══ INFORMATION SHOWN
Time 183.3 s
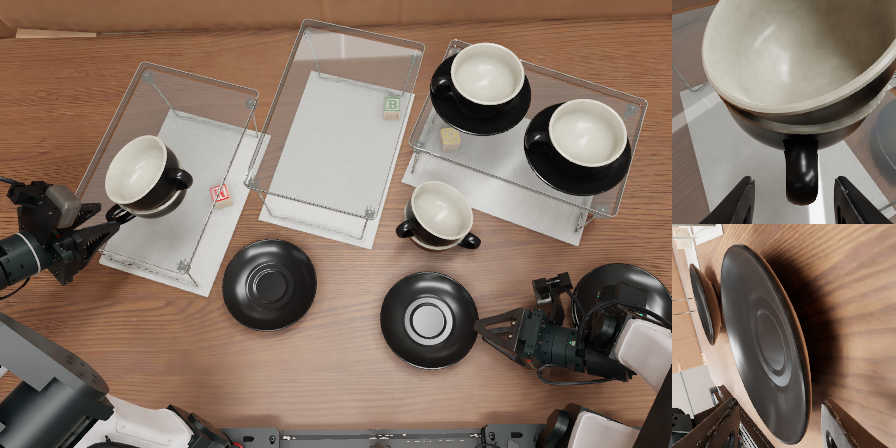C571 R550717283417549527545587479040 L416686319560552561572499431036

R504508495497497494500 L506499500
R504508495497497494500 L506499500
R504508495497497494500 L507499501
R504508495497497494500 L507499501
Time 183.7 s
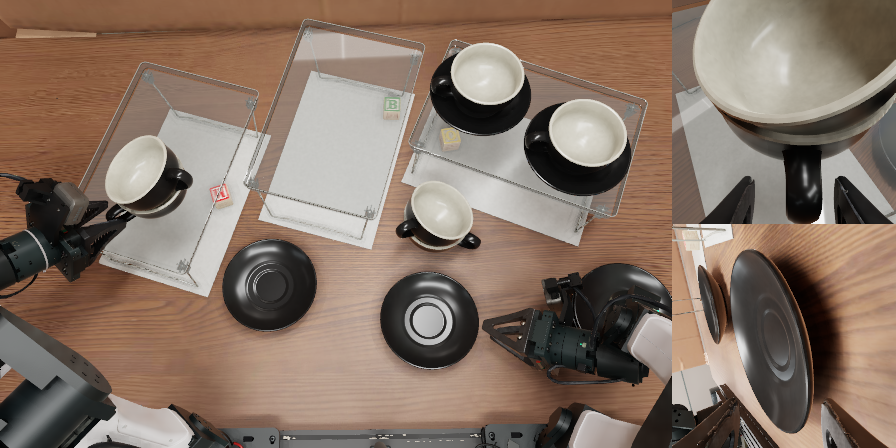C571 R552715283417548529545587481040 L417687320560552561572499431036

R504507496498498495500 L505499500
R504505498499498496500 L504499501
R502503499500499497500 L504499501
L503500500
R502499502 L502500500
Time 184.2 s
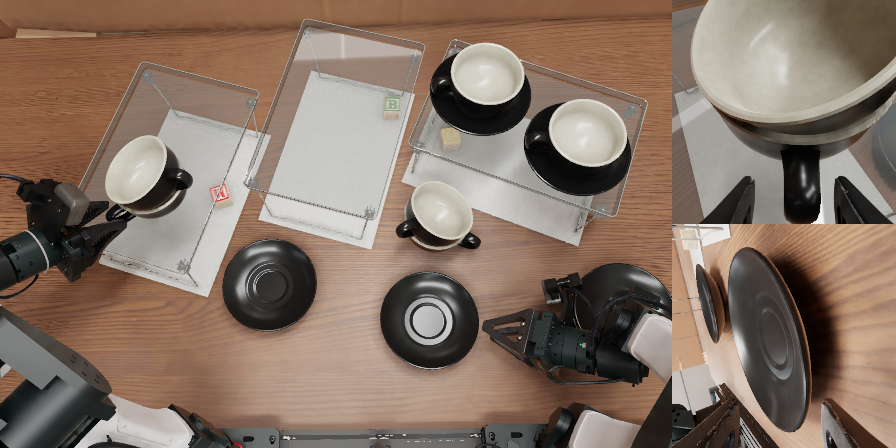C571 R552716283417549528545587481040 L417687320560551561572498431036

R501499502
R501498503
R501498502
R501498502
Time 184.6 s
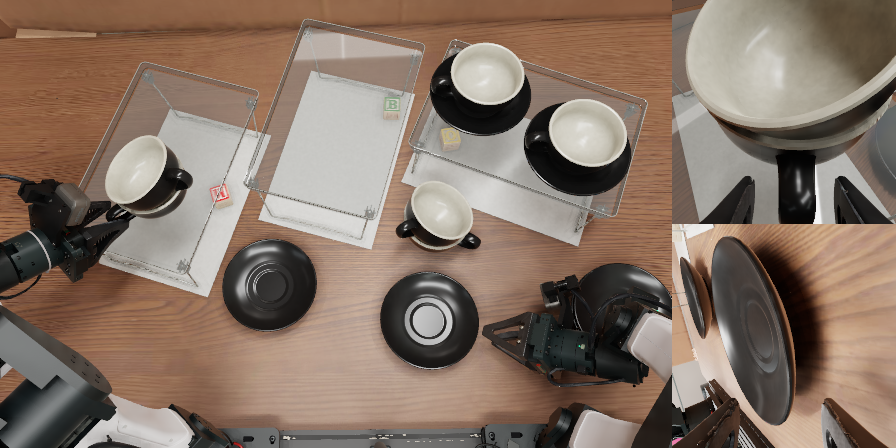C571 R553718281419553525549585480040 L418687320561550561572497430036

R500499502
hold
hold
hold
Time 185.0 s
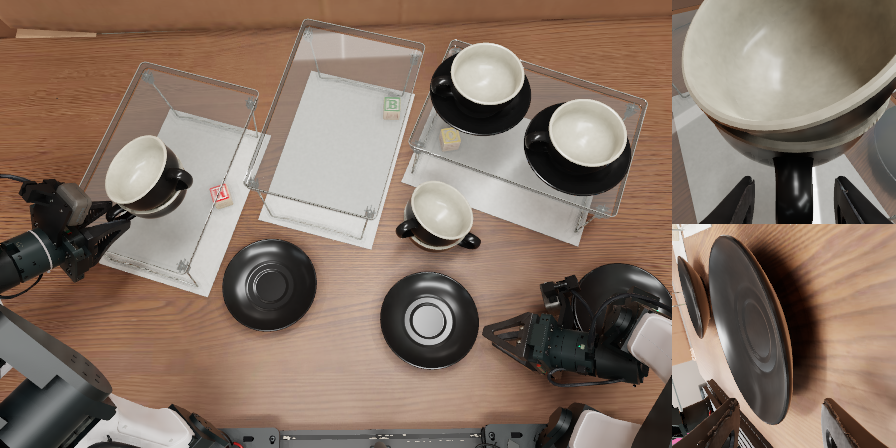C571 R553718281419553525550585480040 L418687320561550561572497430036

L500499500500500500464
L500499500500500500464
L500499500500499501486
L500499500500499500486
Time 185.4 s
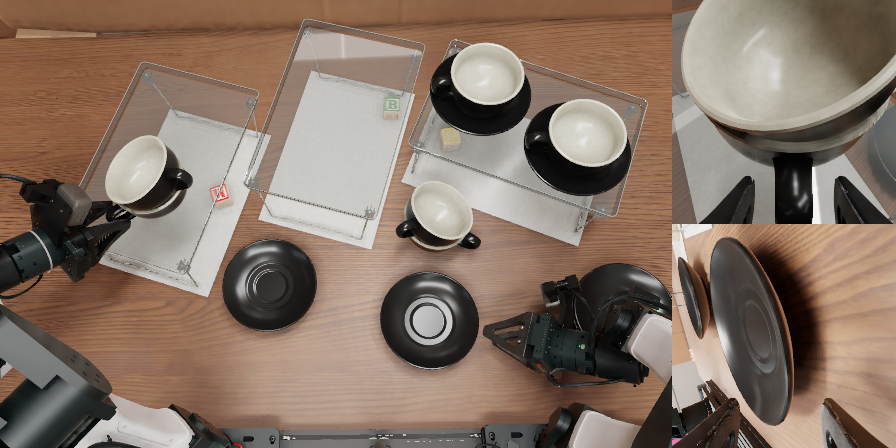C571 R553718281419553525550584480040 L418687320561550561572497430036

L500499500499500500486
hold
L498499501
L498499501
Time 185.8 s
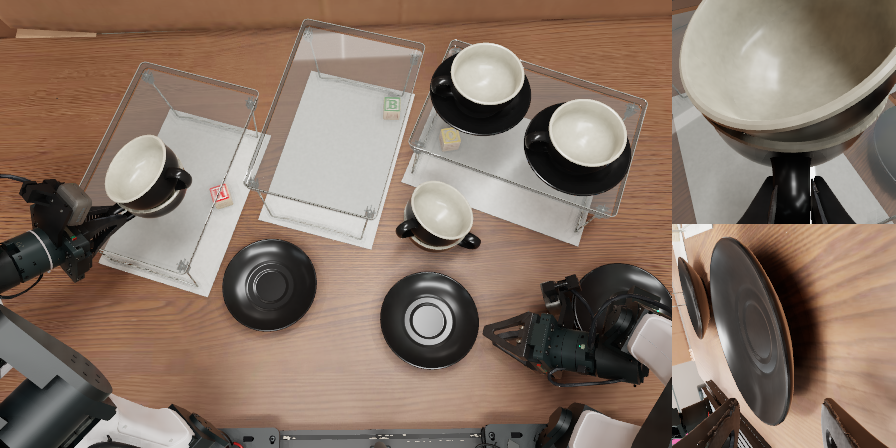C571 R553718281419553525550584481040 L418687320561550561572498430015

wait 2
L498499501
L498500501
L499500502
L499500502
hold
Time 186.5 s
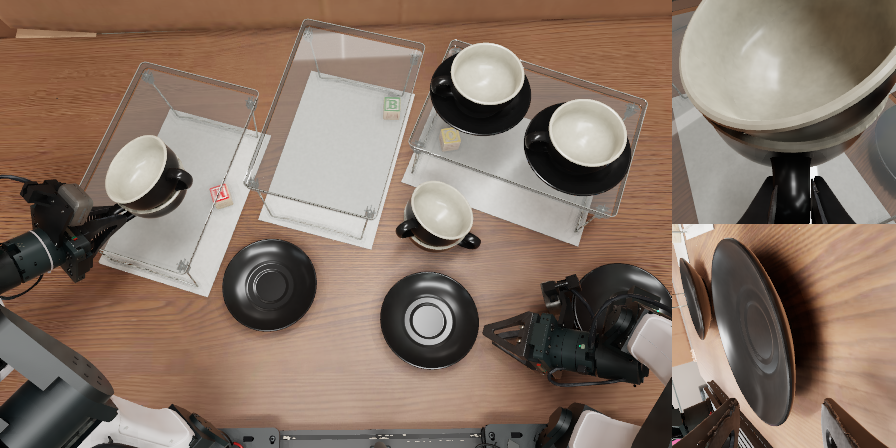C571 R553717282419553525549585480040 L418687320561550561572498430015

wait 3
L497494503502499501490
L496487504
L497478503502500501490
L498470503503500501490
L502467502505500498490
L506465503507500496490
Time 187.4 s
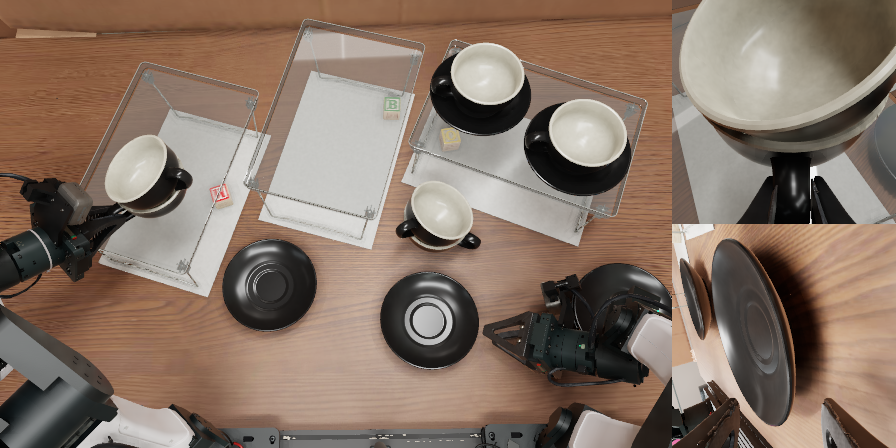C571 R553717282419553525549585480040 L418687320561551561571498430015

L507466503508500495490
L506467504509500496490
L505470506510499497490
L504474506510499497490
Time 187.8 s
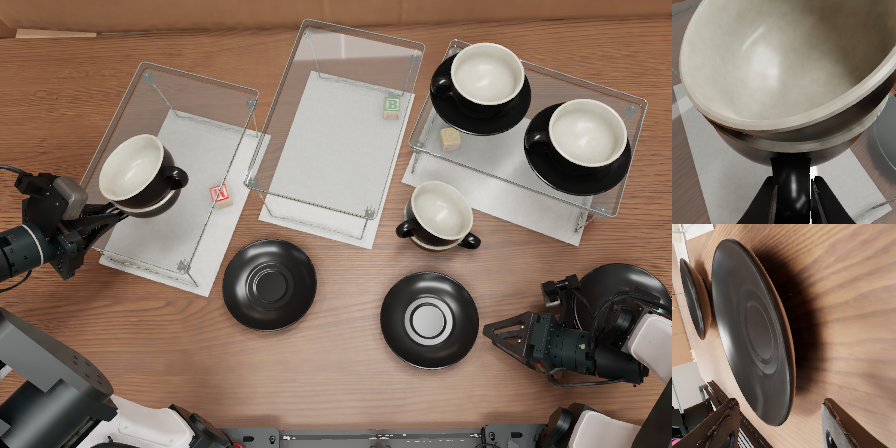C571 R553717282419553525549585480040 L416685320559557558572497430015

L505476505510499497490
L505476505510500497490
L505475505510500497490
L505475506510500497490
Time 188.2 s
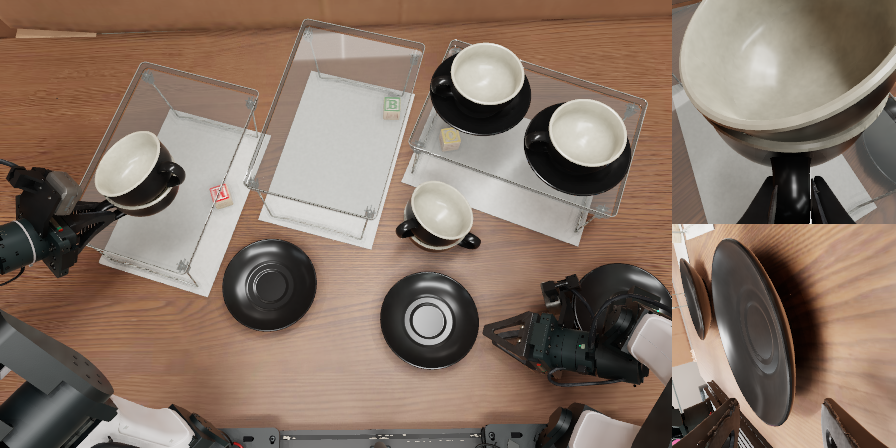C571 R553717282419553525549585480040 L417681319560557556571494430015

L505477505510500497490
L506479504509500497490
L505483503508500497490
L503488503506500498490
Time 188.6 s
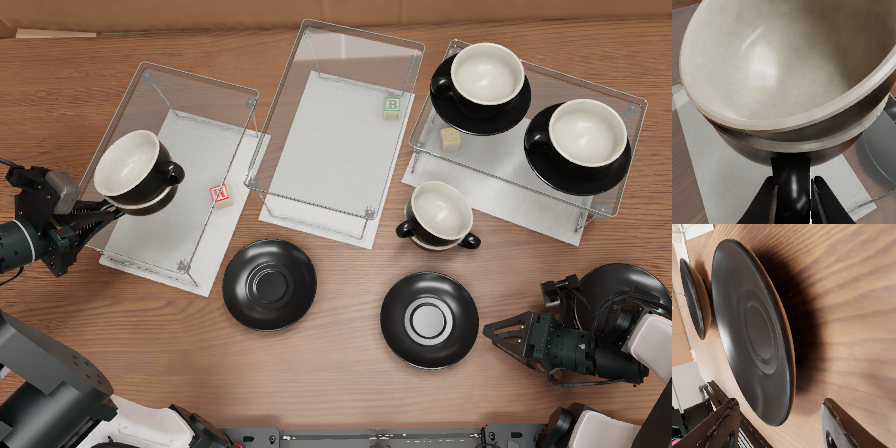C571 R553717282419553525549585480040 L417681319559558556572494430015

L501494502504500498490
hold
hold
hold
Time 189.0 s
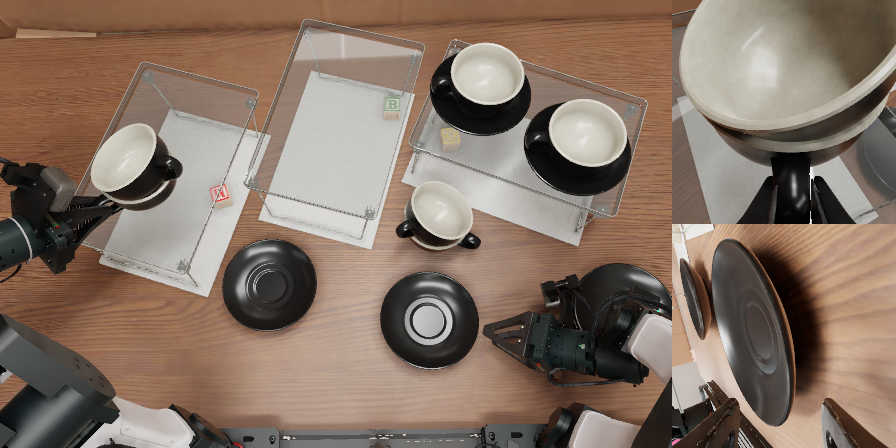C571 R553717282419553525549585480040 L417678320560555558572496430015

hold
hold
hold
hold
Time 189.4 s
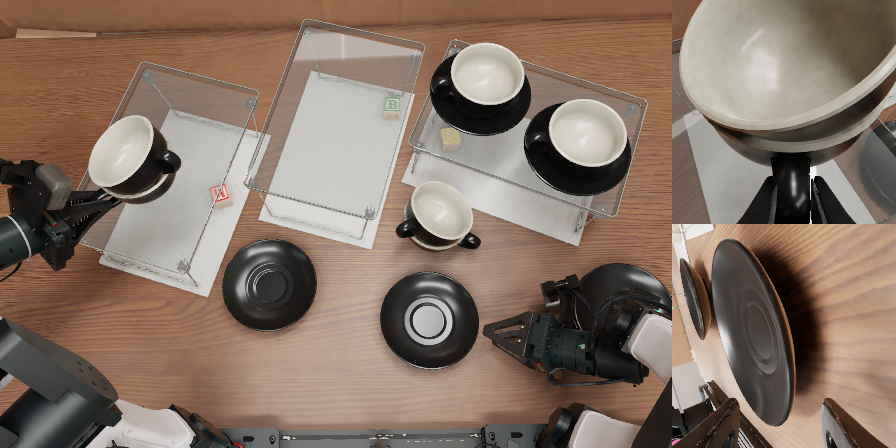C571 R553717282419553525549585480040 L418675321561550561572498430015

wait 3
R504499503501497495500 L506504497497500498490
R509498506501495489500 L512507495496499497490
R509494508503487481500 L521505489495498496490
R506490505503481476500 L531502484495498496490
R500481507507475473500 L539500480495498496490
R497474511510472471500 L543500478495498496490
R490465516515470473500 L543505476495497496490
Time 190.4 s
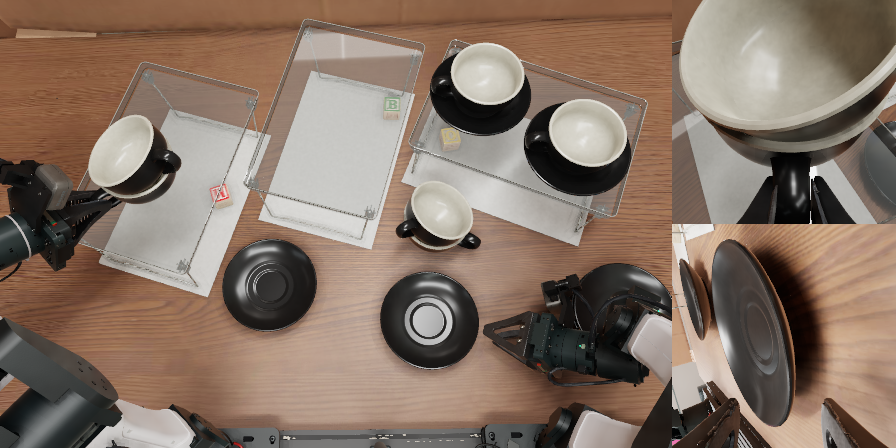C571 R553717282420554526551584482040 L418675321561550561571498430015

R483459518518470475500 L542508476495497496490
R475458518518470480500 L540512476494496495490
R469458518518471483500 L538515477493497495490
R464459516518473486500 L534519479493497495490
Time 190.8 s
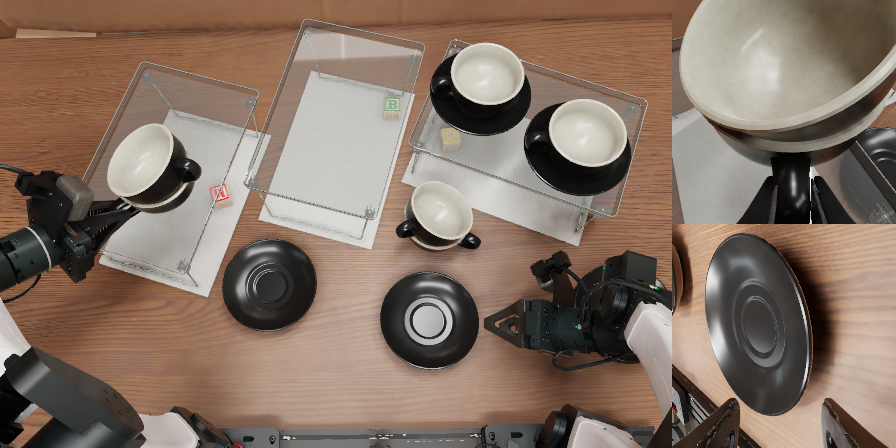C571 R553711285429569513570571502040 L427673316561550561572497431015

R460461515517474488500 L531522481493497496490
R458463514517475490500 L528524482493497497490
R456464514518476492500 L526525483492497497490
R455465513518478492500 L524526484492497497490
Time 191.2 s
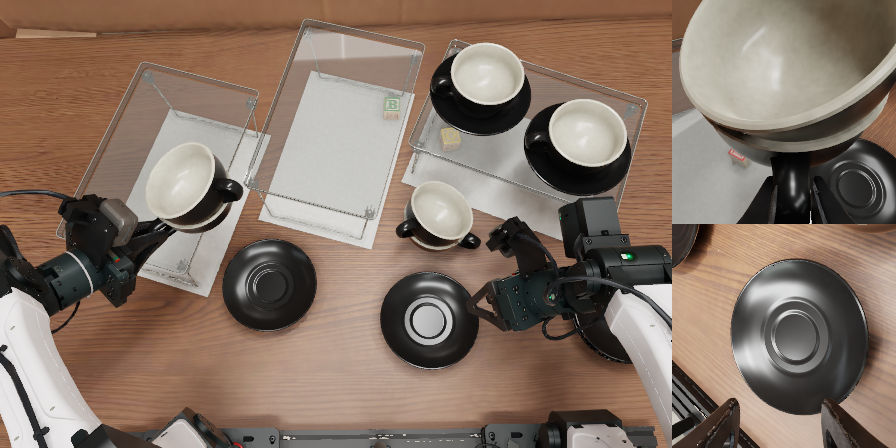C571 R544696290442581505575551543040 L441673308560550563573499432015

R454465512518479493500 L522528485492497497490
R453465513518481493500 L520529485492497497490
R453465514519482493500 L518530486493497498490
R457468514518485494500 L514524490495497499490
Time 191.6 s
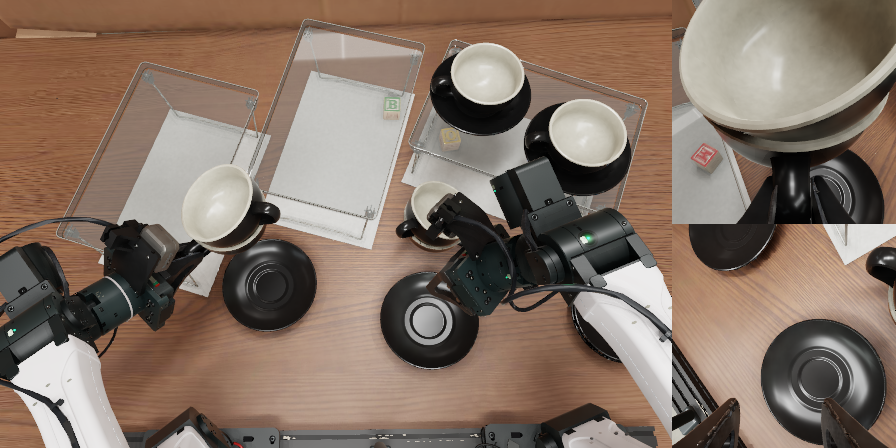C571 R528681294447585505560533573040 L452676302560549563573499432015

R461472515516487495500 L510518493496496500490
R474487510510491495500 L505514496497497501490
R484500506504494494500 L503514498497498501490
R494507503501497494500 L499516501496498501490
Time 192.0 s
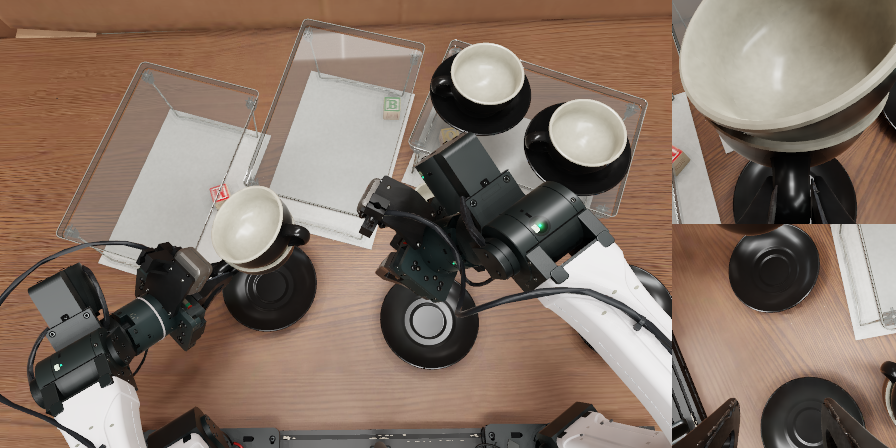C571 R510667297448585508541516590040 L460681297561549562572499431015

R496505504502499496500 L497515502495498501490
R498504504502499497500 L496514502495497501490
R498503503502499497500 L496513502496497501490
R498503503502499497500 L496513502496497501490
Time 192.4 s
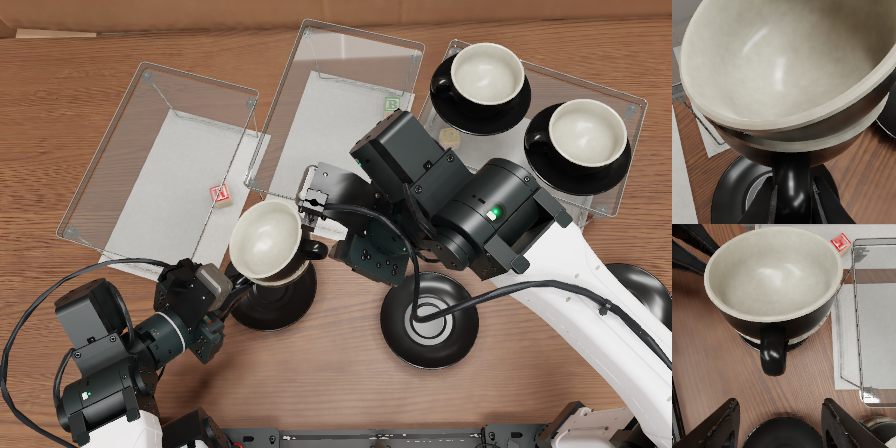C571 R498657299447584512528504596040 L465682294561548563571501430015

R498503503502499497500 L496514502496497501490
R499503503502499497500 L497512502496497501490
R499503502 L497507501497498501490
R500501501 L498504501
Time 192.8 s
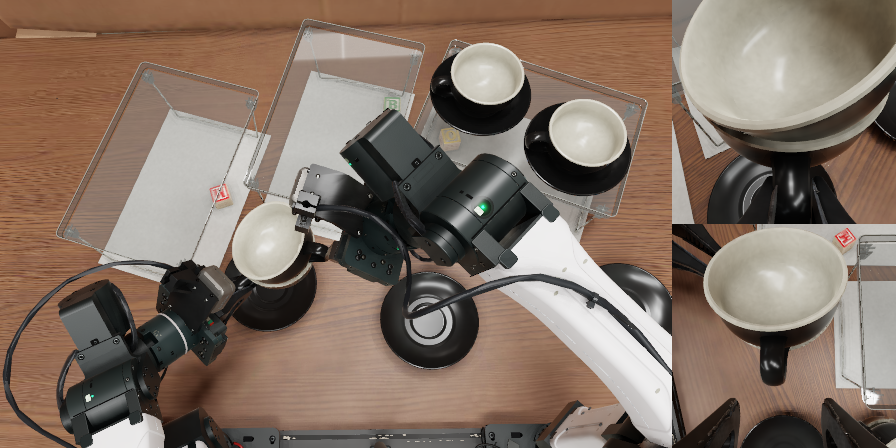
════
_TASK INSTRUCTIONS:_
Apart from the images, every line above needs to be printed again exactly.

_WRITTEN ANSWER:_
Time 183.3 s
C571 R550717283417549527545587479040 L416686319560552561572499431036

R504508495497497494500 L506499500
R504508495497497494500 L506499500
R504508495497497494500 L507499501
R504508495497497494500 L507499501
Time 183.7 s
C571 R552715283417548529545587481040 L417687320560552561572499431036

R504507496498498495500 L505499500
R504505498499498496500 L504499501
R502503499500499497500 L504499501
L503500500
R502499502 L502500500
Time 184.2 s
C571 R552716283417549528545587481040 L417687320560551561572498431036

R501499502
R501498503
R501498502
R501498502
Time 184.6 s
C571 R553718281419553525549585480040 L418687320561550561572497430036

R500499502
hold
hold
hold
Time 185.0 s
C571 R553718281419553525550585480040 L418687320561550561572497430036

L500499500500500500464
L500499500500500500464
L500499500500499501486
L500499500500499500486
Time 185.4 s
C571 R553718281419553525550584480040 L418687320561550561572497430036

L500499500499500500486
hold
L498499501
L498499501
Time 185.8 s
C571 R553718281419553525550584481040 L418687320561550561572498430015

wait 2
L498499501
L498500501
L499500502
L499500502
hold
Time 186.5 s
C571 R553717282419553525549585480040 L418687320561550561572498430015

wait 3
L497494503502499501490
L496487504
L497478503502500501490
L498470503503500501490
L502467502505500498490
L506465503507500496490
Time 187.4 s
C571 R553717282419553525549585480040 L418687320561551561571498430015

L507466503508500495490
L506467504509500496490
L505470506510499497490
L504474506510499497490
Time 187.8 s
C571 R553717282419553525549585480040 L416685320559557558572497430015

L505476505510499497490
L505476505510500497490
L505475505510500497490
L505475506510500497490
Time 188.2 s
C571 R553717282419553525549585480040 L417681319560557556571494430015

L505477505510500497490
L506479504509500497490
L505483503508500497490
L503488503506500498490
Time 188.6 s
C571 R553717282419553525549585480040 L417681319559558556572494430015

L501494502504500498490
hold
hold
hold
Time 189.0 s
C571 R553717282419553525549585480040 L417678320560555558572496430015

hold
hold
hold
hold
Time 189.4 s
C571 R553717282419553525549585480040 L418675321561550561572498430015

wait 3
R504499503501497495500 L506504497497500498490
R509498506501495489500 L512507495496499497490
R509494508503487481500 L521505489495498496490
R506490505503481476500 L531502484495498496490
R500481507507475473500 L539500480495498496490
R497474511510472471500 L543500478495498496490
R490465516515470473500 L543505476495497496490
Time 190.4 s
C571 R553717282420554526551584482040 L418675321561550561571498430015

R483459518518470475500 L542508476495497496490
R475458518518470480500 L540512476494496495490
R469458518518471483500 L538515477493497495490
R464459516518473486500 L534519479493497495490
Time 190.8 s
C571 R553711285429569513570571502040 L427673316561550561572497431015

R460461515517474488500 L531522481493497496490
R458463514517475490500 L528524482493497497490
R456464514518476492500 L526525483492497497490
R455465513518478492500 L524526484492497497490
Time 191.2 s
C571 R544696290442581505575551543040 L441673308560550563573499432015

R454465512518479493500 L522528485492497497490
R453465513518481493500 L520529485492497497490
R453465514519482493500 L518530486493497498490
R457468514518485494500 L514524490495497499490
Time 191.6 s
C571 R528681294447585505560533573040 L452676302560549563573499432015

R461472515516487495500 L510518493496496500490
R474487510510491495500 L505514496497497501490
R484500506504494494500 L503514498497498501490
R494507503501497494500 L499516501496498501490
Time 192.0 s
C571 R510667297448585508541516590040 L460681297561549562572499431015

R496505504502499496500 L497515502495498501490
R498504504502499497500 L496514502495497501490
R498503503502499497500 L496513502496497501490
R498503503502499497500 L496513502496497501490
Time 192.4 s
C571 R498657299447584512528504596040 L465682294561548563571501430015

R498503503502499497500 L496514502496497501490
R499503503502499497500 L497512502496497501490
R499503502 L497507501497498501490
R500501501 L498504501
Time 192.8 s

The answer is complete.